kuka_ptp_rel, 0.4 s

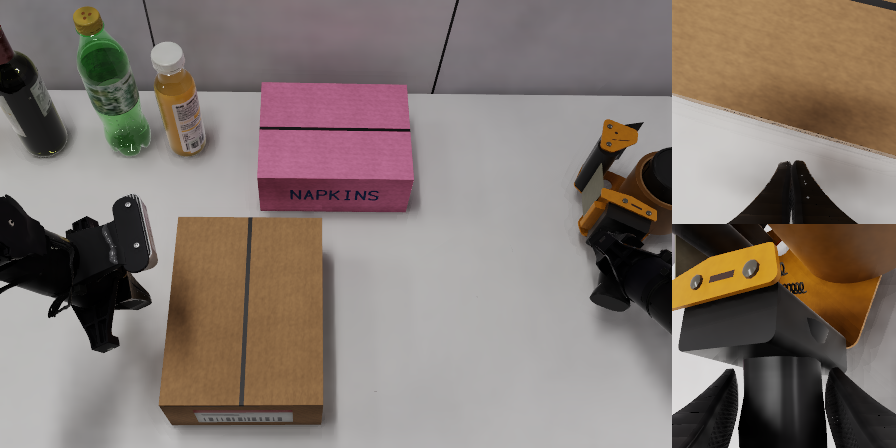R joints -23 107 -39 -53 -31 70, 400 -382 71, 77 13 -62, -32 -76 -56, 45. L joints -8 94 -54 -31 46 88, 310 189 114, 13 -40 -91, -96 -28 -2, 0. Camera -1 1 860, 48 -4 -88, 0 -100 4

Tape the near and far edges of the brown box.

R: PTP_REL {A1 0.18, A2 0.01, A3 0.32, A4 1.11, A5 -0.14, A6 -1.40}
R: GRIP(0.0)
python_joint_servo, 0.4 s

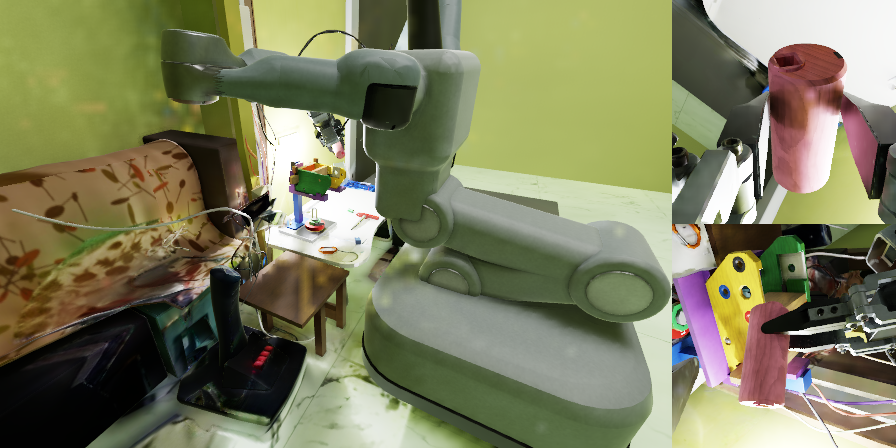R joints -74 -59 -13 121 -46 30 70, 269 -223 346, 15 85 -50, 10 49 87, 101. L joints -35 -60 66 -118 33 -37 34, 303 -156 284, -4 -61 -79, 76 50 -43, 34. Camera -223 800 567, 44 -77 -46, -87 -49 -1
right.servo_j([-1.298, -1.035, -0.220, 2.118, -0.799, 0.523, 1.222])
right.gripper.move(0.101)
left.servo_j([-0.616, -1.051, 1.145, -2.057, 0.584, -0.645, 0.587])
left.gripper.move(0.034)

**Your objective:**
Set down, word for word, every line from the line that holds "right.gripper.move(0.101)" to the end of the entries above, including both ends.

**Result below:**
right.gripper.move(0.101)
left.servo_j([-0.616, -1.051, 1.145, -2.057, 0.584, -0.645, 0.587])
left.gripper.move(0.034)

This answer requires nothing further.